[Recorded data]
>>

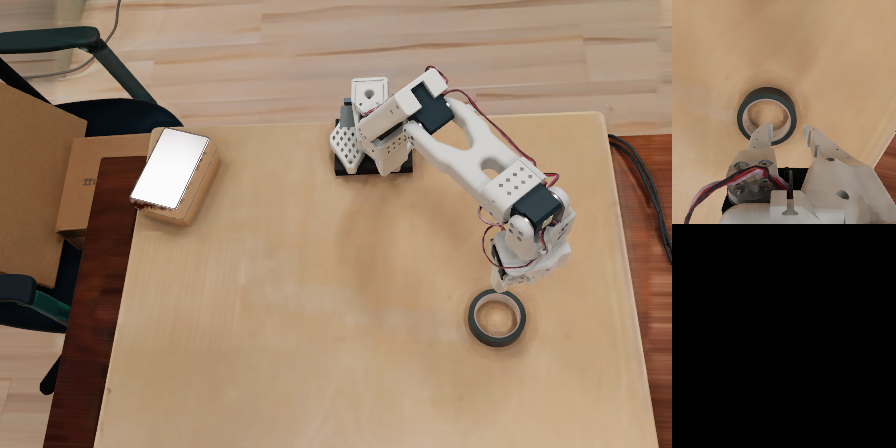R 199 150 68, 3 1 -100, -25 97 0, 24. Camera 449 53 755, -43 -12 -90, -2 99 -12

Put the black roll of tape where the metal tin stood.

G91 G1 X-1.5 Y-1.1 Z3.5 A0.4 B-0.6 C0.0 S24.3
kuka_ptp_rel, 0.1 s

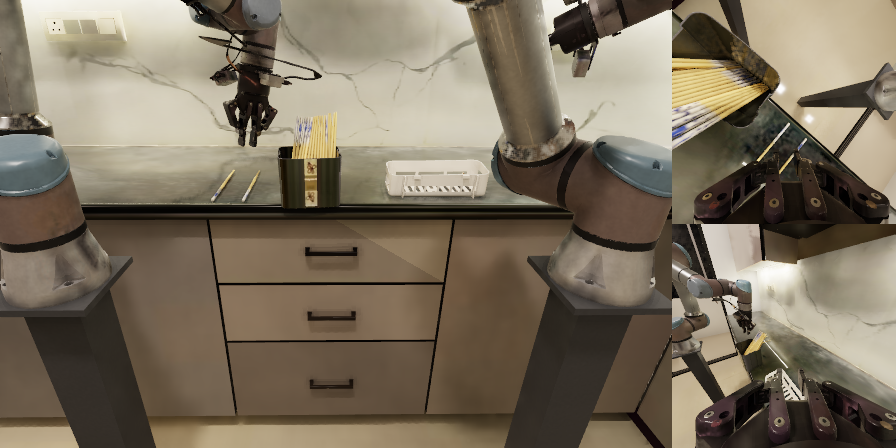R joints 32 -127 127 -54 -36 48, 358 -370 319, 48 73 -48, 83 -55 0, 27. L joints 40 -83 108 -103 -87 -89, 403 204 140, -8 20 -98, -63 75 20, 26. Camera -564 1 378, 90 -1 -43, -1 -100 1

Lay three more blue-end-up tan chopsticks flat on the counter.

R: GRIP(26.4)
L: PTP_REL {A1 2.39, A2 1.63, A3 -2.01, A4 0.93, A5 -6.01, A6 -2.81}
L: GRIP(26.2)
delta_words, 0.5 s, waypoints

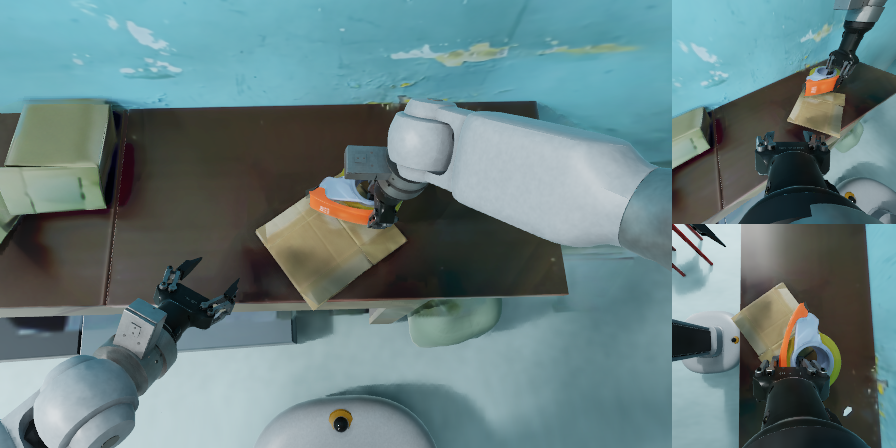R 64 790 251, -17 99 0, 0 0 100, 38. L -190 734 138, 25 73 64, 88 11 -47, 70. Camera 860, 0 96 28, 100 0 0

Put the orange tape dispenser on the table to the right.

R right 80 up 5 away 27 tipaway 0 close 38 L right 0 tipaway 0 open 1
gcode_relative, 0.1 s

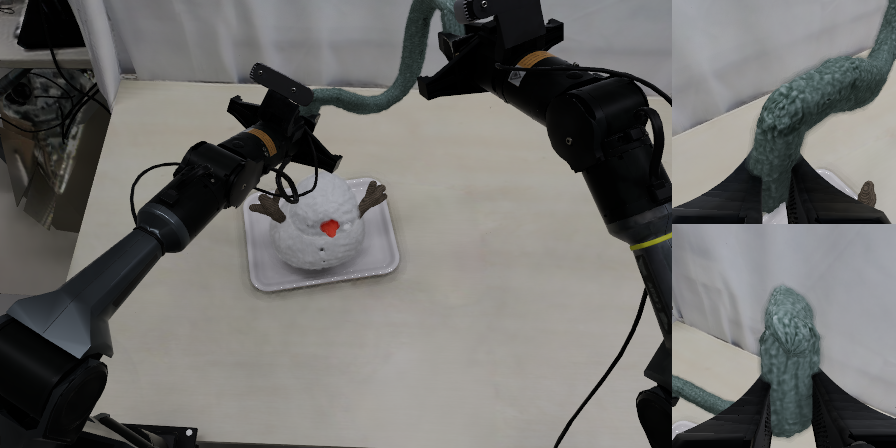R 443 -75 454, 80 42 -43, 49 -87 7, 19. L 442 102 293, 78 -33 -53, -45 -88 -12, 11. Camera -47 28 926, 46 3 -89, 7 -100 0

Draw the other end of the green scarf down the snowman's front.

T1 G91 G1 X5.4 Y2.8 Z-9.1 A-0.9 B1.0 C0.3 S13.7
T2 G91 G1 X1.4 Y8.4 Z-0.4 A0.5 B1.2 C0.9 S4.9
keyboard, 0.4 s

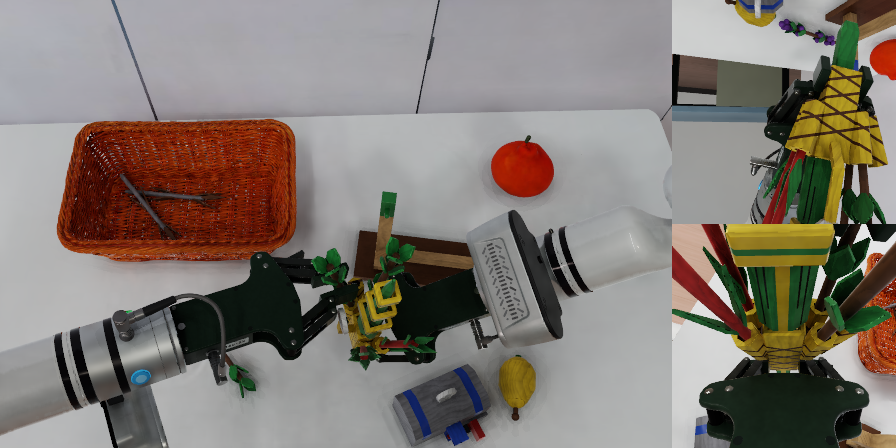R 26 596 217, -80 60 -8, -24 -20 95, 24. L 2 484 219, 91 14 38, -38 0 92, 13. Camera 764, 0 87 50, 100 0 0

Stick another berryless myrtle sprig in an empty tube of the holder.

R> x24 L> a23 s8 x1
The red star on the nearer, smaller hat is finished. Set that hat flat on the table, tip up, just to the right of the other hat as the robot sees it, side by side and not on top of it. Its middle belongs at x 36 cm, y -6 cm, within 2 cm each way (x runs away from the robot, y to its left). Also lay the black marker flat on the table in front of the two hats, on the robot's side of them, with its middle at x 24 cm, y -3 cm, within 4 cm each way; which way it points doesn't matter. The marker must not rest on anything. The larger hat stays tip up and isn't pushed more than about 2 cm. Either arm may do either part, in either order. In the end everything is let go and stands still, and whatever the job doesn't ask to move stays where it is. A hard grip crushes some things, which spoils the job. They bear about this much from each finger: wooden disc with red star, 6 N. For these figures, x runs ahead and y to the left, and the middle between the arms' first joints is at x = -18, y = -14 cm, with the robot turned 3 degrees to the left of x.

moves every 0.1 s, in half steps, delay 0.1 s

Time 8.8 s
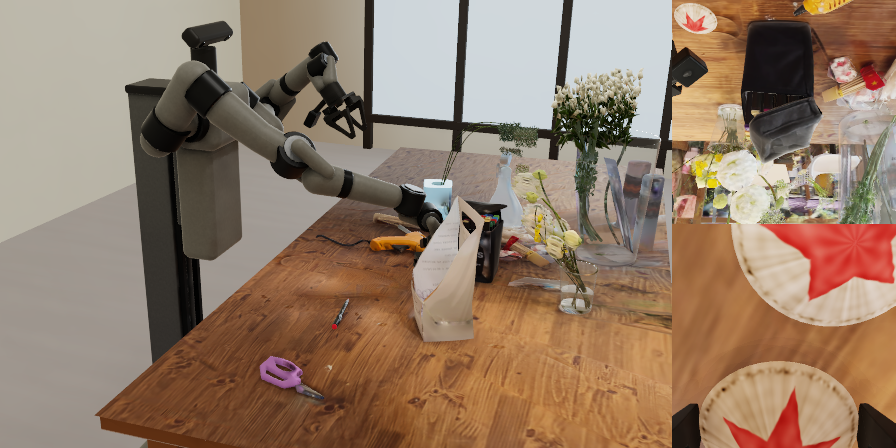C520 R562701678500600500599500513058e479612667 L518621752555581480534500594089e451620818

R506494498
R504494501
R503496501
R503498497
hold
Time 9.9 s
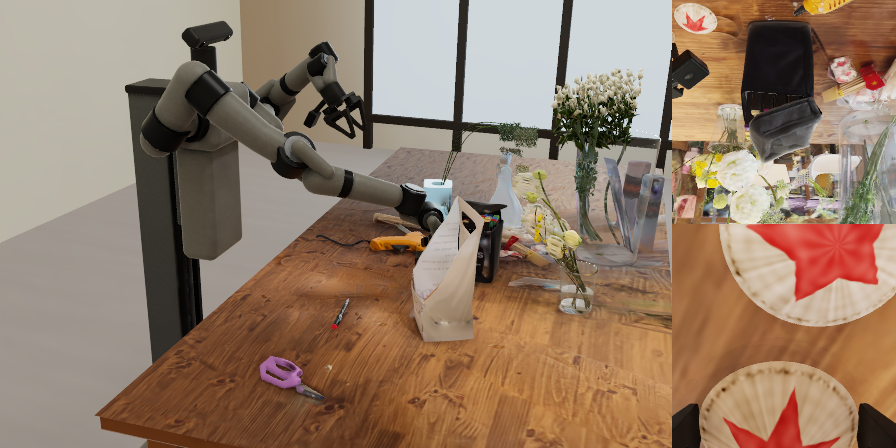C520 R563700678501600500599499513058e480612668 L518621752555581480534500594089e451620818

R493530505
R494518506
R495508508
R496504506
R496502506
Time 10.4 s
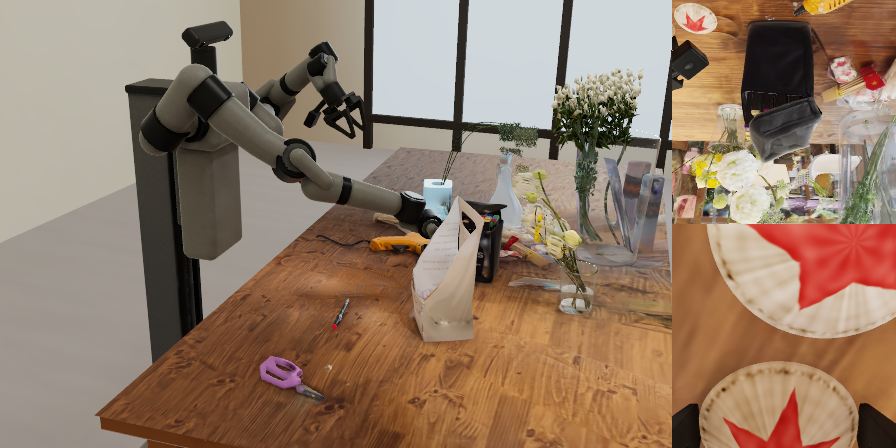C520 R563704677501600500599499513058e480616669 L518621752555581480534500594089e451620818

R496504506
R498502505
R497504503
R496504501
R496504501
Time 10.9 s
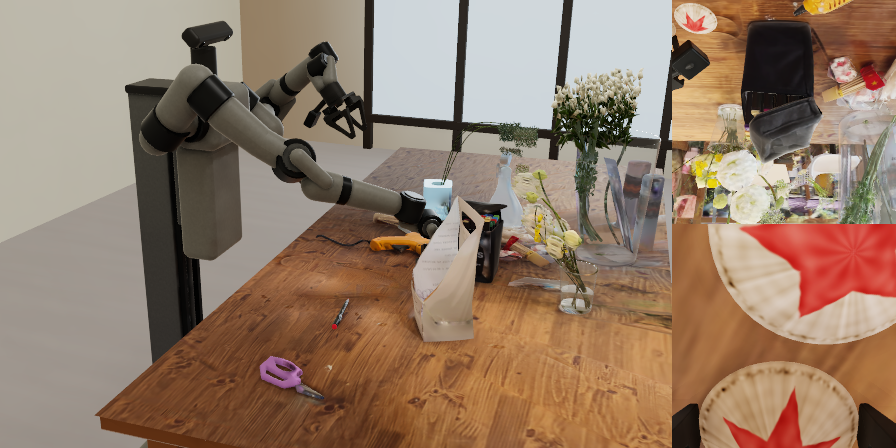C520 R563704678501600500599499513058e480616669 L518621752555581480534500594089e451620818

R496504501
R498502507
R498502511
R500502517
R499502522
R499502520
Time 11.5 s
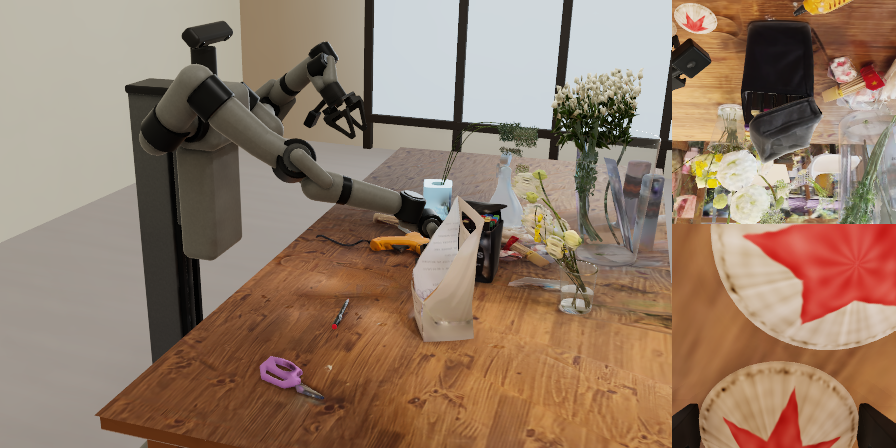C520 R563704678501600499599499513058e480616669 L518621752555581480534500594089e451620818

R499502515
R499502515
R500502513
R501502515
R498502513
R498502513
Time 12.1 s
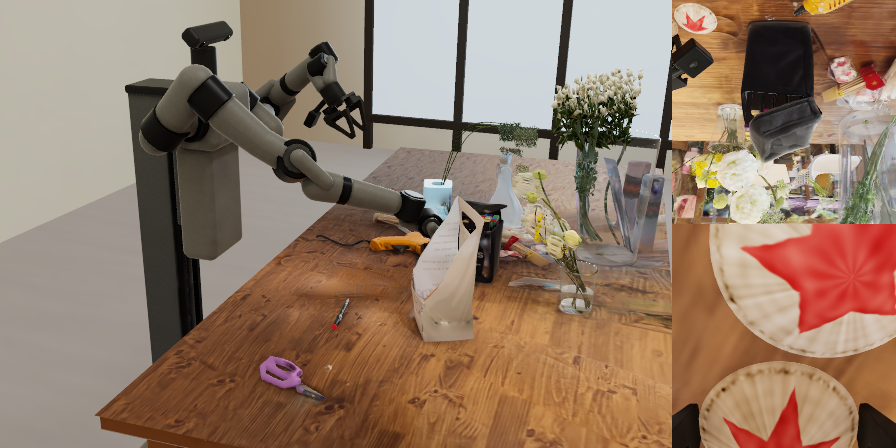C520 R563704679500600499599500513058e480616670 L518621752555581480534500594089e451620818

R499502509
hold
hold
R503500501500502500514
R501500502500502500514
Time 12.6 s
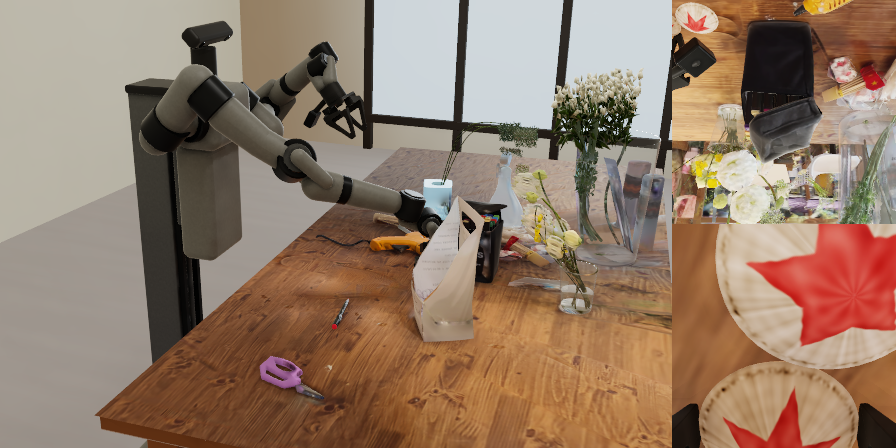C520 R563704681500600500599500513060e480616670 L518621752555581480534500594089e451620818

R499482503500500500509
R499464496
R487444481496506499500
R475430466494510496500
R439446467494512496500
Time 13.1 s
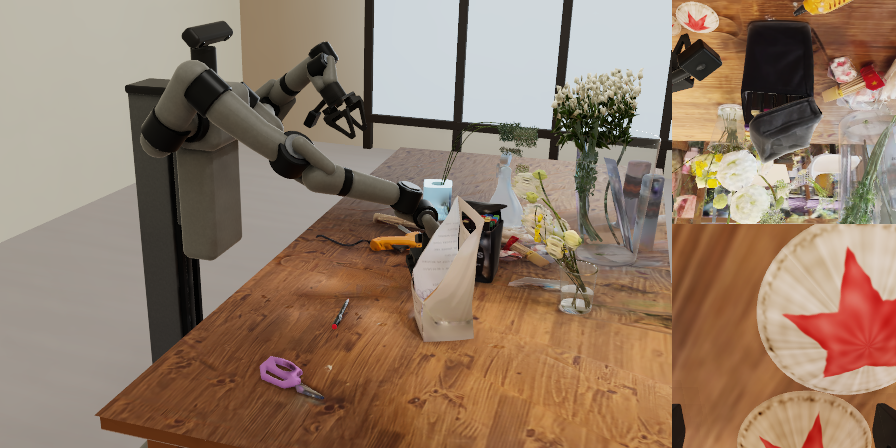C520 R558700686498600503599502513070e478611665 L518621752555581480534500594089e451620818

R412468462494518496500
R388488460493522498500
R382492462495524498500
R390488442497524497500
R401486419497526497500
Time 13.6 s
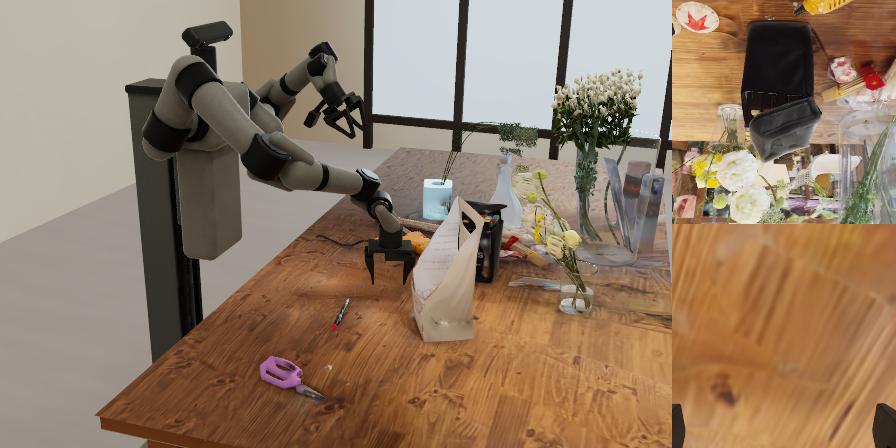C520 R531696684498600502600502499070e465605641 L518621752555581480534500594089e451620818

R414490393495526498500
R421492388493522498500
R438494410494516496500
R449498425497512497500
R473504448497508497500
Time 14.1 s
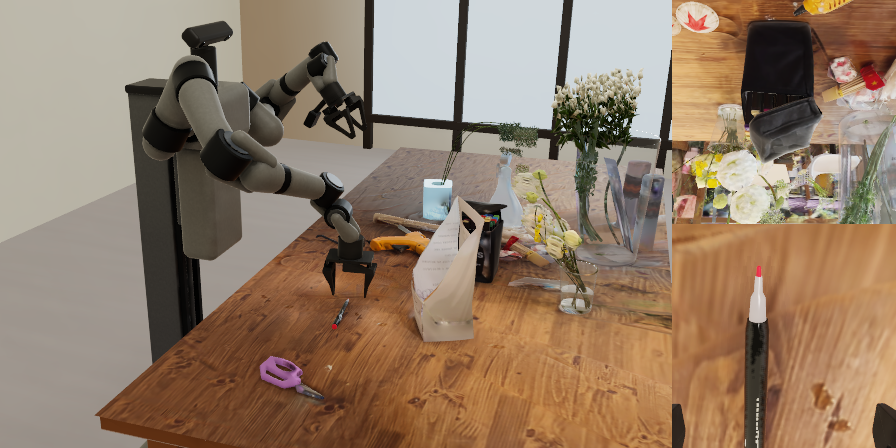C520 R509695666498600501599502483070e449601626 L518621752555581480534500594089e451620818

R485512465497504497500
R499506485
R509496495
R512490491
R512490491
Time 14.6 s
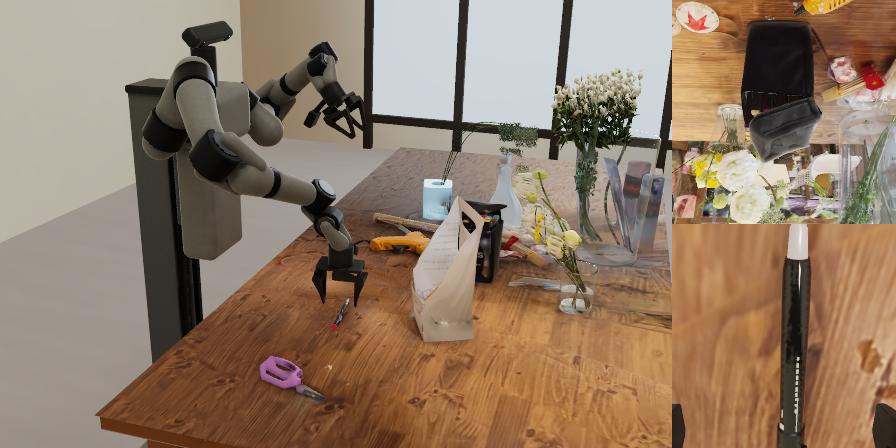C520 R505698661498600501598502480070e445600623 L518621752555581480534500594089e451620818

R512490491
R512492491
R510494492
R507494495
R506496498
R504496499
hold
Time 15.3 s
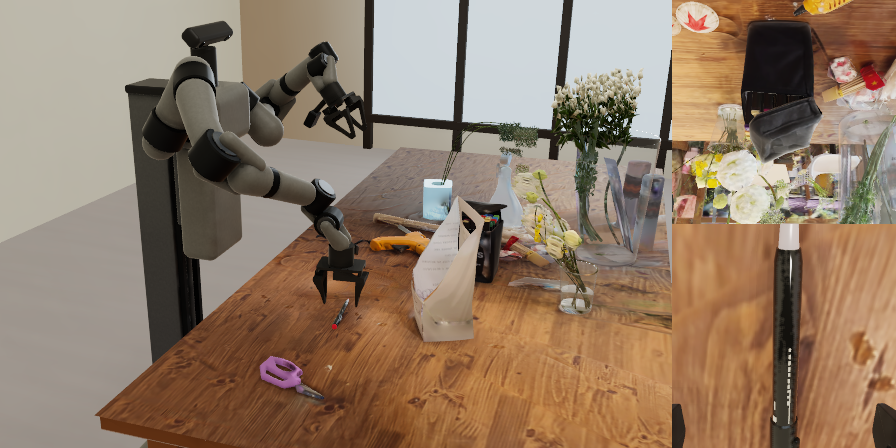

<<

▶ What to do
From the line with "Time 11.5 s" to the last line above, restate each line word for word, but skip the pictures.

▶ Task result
Time 11.5 s
C520 R563704678501600499599499513058e480616669 L518621752555581480534500594089e451620818

R499502515
R499502515
R500502513
R501502515
R498502513
R498502513
Time 12.1 s
C520 R563704679500600499599500513058e480616670 L518621752555581480534500594089e451620818

R499502509
hold
hold
R503500501500502500514
R501500502500502500514
Time 12.6 s
C520 R563704681500600500599500513060e480616670 L518621752555581480534500594089e451620818

R499482503500500500509
R499464496
R487444481496506499500
R475430466494510496500
R439446467494512496500
Time 13.1 s
C520 R558700686498600503599502513070e478611665 L518621752555581480534500594089e451620818

R412468462494518496500
R388488460493522498500
R382492462495524498500
R390488442497524497500
R401486419497526497500
Time 13.6 s
C520 R531696684498600502600502499070e465605641 L518621752555581480534500594089e451620818

R414490393495526498500
R421492388493522498500
R438494410494516496500
R449498425497512497500
R473504448497508497500
Time 14.1 s
C520 R509695666498600501599502483070e449601626 L518621752555581480534500594089e451620818

R485512465497504497500
R499506485
R509496495
R512490491
R512490491
Time 14.6 s
C520 R505698661498600501598502480070e445600623 L518621752555581480534500594089e451620818

R512490491
R512492491
R510494492
R507494495
R506496498
R504496499
hold
Time 15.3 s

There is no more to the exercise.